Step 7: Creating a React Component
Finally, here’s a client-side React component for handling user input, sending it to our API route, and displaying the assistant’s response.
'use client'
import { useState } from 'react';
import { Button } from '@/components/ui/button';
import { Textarea } from '@/components/ui/textarea';
import { Card } from '@/components/ui/card';
export default function AssistantChat() {
const [question, setQuestion] = useState('');
const [response, setResponse] = useState('');
const [loading, setLoading] = useState(false);
async function handleSubmit(e: React.FormEvent) {
e.preventDefault();
setLoading(true);
try {
const res = await fetch('/api/assistant', {
method: 'POST',
headers: { 'Content-Type': 'application/json' },
body: JSON.stringify({ question }),
});
const data = await res.json();
if (!res.ok) throw new Error(data.error);
setResponse(data.response);
} catch (error) {
console.error('Error:', error);
setResponse('Failed to get response from assistant');
} finally {
setLoading(false);
}
}
return (
<div className="n8rs-blog-content-wrapper">
<form onSubmit={handleSubmit} className="n8rs-blog-space-y-4">
<Textarea
value={question}
onChange={(e) => setQuestion(e.target.value)}
placeholder="Ask me about programming..."
className="min-h-[100px]"
/>
<Button type="submit" disabled={loading}>
{loading ? 'Getting Response...' : 'Ask Assistant'}
</Button>
</form>
{response && (
<Card className="n8rs-blog-p-4 n8rs-blog-mt-4">
<pre className="whitespace-pre-wrap">{response}</pre>
</Card>
)}
</div>
);
}
Best Practices & Gotchas
- Keep Secrets Secret: Always store your
OPENAI_API_KEY
server-side or in an environment variable. - Clean Up Assistants: If you’re creating ephemeral assistants, remember to
delete
them after use. - Handle Errors & Retries: In production, implement robust error handling. The “while queued” approach works for short waits, but for heavier loads, consider more sophisticated solutions.

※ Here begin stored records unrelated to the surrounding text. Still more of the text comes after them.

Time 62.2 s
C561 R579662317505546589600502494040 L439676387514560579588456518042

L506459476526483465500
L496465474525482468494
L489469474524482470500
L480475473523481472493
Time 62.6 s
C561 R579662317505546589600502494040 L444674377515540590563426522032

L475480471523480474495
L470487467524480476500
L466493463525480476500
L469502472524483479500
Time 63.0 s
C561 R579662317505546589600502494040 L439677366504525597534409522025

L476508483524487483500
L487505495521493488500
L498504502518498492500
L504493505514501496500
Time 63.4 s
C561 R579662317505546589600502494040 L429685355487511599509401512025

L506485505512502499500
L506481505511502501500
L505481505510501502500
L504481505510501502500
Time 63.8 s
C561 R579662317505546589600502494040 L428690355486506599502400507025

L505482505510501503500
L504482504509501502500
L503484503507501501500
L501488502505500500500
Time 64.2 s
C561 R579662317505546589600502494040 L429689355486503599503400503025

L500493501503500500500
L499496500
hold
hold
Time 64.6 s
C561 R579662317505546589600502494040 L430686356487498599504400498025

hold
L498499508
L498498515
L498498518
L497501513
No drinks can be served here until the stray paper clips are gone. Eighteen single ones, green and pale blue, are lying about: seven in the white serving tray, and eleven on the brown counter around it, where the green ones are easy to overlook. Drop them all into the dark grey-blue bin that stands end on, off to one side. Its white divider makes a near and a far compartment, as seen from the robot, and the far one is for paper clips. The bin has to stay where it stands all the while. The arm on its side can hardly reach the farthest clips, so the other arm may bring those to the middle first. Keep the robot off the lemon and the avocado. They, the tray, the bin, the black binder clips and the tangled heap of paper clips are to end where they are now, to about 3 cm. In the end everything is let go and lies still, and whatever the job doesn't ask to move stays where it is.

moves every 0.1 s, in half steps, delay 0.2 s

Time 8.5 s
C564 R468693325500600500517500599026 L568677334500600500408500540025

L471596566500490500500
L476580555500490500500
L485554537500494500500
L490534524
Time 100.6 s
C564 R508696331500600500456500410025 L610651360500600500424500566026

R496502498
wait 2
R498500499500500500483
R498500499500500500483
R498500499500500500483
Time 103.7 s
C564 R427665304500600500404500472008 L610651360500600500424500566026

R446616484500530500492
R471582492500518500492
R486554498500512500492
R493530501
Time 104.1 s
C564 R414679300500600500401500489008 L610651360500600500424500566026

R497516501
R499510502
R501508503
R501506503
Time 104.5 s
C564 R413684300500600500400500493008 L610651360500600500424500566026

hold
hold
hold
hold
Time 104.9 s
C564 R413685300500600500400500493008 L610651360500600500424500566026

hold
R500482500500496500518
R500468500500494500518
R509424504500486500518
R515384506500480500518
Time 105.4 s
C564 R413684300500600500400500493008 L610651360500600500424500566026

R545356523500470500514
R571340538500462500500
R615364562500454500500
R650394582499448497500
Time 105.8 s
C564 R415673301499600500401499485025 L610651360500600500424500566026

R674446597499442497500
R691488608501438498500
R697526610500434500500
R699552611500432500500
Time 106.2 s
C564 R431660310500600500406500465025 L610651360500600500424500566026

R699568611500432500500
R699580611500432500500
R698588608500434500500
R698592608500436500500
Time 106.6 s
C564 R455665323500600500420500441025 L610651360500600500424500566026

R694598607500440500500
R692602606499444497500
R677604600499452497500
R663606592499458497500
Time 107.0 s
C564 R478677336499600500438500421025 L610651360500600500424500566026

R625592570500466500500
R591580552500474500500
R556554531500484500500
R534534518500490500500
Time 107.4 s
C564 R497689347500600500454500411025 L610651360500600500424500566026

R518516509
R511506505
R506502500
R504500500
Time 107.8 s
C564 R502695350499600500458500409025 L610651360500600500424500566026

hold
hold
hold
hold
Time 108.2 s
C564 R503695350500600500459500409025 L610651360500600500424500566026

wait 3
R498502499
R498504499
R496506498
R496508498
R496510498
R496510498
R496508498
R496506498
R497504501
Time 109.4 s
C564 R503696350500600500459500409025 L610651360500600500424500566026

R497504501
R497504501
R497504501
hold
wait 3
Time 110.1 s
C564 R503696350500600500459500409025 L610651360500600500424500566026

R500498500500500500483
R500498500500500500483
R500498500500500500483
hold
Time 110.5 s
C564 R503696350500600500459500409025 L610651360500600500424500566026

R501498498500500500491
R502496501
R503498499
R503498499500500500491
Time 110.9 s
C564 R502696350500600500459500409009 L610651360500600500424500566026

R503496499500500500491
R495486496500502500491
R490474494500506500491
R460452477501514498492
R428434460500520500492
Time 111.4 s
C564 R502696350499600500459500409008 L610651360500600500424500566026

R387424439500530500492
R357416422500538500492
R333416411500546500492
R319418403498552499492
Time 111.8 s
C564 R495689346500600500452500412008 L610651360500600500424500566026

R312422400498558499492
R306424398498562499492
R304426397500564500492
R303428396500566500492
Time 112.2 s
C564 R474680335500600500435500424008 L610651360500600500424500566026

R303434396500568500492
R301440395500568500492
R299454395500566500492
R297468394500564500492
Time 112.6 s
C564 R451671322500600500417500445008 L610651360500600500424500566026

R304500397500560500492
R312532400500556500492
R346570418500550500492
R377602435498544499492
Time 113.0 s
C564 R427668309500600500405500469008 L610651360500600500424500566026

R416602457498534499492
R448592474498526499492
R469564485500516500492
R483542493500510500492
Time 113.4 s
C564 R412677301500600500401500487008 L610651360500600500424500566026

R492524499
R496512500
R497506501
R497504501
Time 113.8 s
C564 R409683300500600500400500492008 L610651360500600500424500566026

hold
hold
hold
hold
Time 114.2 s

- Function Calling: When using function calling, the assistant might return structured data that you’ll need to parse. Handle
JSON
or other outputs accordingly. See the official docs for examples. - Data Privacy: OpenAI may log API requests for improvements. If you’re working with sensitive data, review OpenAI’s data usage policies.
Conclusion
That’s it! By following these steps, you can create conversational assistants that maintain state through threads, utilize powerful tools like the Code Interpreter, and incorporate advanced features like Function Calling.
I hope this guide helps you get started with OpenAI’s new Assistants API. If you run into any issues, feel free to reach out or post a comment. Let’s build some incredible AI-powered applications together!